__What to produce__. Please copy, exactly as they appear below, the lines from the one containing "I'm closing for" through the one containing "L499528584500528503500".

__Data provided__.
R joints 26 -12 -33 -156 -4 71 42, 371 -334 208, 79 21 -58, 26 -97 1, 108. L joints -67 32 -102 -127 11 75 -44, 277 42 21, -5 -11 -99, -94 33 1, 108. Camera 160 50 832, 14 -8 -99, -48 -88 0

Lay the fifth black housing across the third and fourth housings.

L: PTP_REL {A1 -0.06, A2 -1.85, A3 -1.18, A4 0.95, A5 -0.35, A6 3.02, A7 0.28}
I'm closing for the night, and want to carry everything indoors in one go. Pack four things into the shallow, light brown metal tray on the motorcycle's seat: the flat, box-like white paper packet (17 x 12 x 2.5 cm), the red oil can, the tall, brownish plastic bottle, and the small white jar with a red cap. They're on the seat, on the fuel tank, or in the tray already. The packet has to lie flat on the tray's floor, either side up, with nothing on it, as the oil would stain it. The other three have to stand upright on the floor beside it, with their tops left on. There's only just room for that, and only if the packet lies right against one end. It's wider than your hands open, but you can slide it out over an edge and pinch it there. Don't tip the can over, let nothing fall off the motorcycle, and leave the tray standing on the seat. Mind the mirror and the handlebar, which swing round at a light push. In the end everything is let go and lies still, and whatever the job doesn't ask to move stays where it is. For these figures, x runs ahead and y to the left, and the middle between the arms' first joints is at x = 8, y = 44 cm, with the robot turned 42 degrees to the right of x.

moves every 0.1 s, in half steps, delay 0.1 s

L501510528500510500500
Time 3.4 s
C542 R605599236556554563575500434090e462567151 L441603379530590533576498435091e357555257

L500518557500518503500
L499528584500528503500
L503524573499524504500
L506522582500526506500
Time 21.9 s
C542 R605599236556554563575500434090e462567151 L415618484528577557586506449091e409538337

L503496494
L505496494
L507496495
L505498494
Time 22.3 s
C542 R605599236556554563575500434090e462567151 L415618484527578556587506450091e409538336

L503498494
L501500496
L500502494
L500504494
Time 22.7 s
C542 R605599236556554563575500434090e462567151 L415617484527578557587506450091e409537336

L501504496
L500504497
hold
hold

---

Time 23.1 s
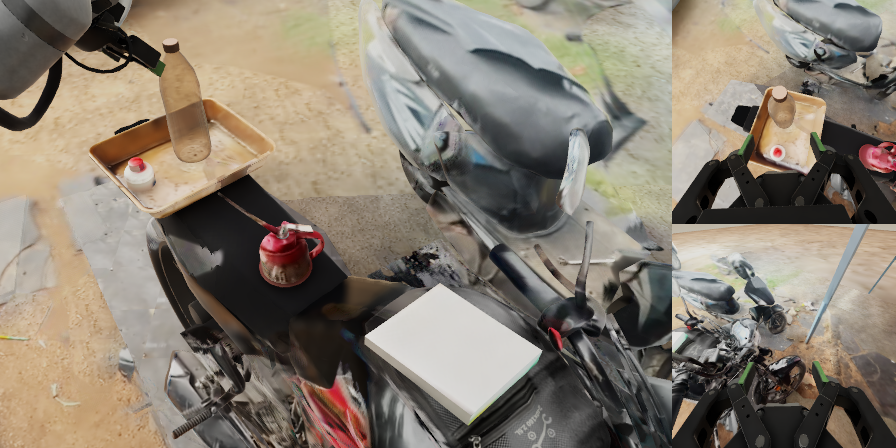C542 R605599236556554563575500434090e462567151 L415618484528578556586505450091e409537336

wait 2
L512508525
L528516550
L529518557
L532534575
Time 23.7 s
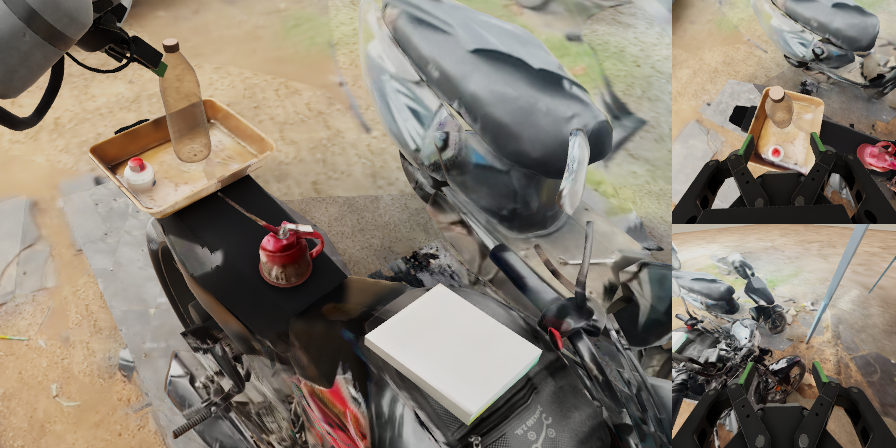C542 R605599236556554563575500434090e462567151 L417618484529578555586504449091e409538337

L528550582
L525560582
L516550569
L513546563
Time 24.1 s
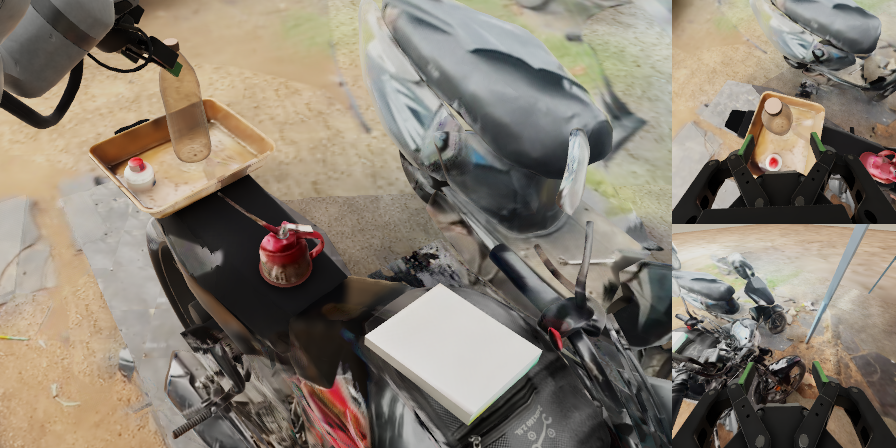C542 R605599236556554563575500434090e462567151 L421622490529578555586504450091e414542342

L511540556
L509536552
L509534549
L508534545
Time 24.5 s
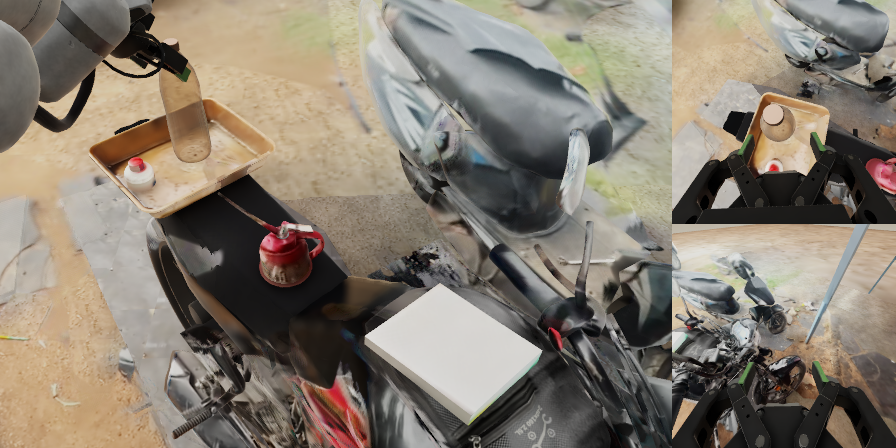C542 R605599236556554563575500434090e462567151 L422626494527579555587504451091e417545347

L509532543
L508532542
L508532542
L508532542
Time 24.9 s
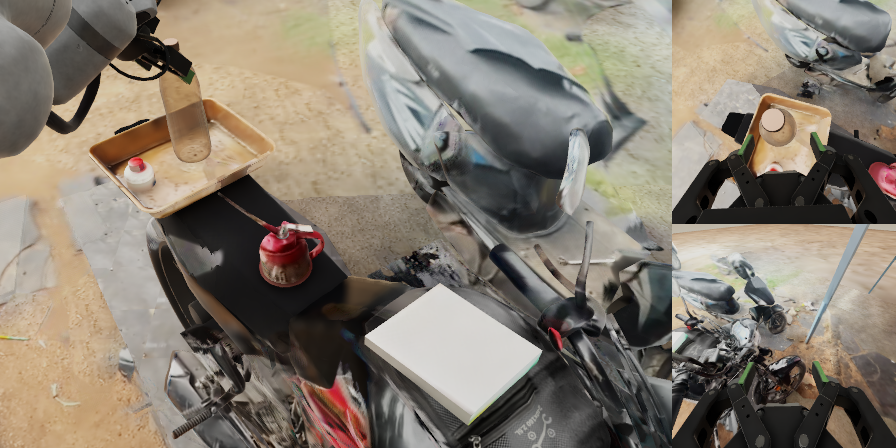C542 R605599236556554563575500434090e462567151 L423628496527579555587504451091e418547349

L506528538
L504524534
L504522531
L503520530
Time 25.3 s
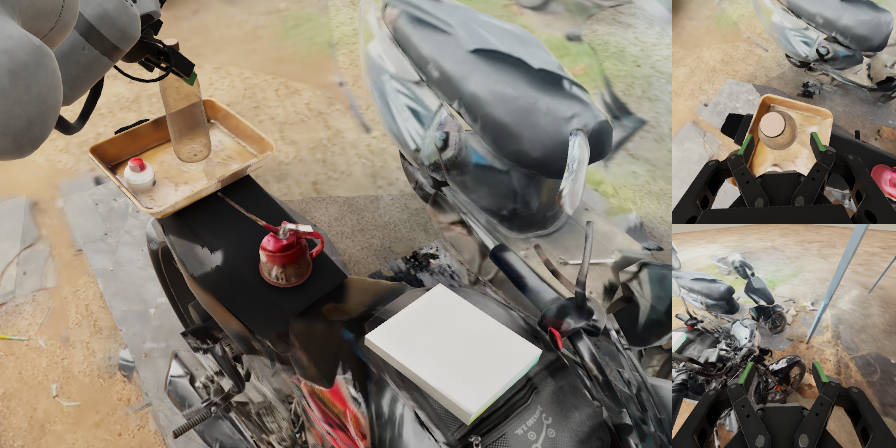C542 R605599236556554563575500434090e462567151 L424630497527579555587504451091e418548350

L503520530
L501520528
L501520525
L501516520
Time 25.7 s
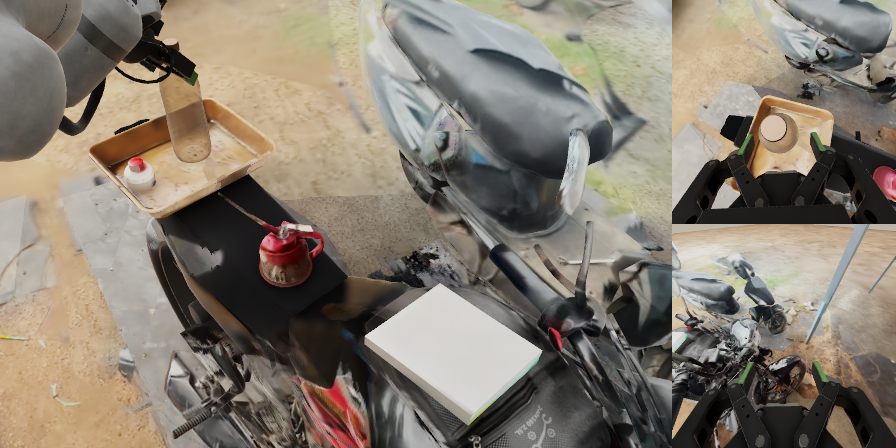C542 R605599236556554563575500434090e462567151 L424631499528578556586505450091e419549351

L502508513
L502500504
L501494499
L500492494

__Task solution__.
I'm closing for the night, and want to carry everything indoors in one go. Pack four things into the shallow, light brown metal tray on the motorcycle's seat: the flat, box-like white paper packet (17 x 12 x 2.5 cm), the red oil can, the tall, brownish plastic bottle, and the small white jar with a red cap. They're on the seat, on the fuel tank, or in the tray already. The packet has to lie flat on the tray's floor, either side up, with nothing on it, as the oil would stain it. The other three have to stand upright on the floor beside it, with their tops left on. There's only just room for that, and only if the packet lies right against one end. It's wider than your hands open, but you can slide it out over an edge and pinch it there. Don't tip the can over, let nothing fall off the motorcycle, and leave the tray standing on the seat. Mind the mirror and the handlebar, which swing round at a light push. In the end everything is let go and lies still, and whatever the job doesn't ask to move stays where it is. For these figures, x runs ahead and y to the left, and the middle between the arms' first joints is at x = 8, y = 44 cm, with the robot turned 42 degrees to the right of x.

moves every 0.1 s, in half steps, delay 0.1 s

L501510528500510500500
Time 3.4 s
C542 R605599236556554563575500434090e462567151 L441603379530590533576498435091e357555257

L500518557500518503500
L499528584500528503500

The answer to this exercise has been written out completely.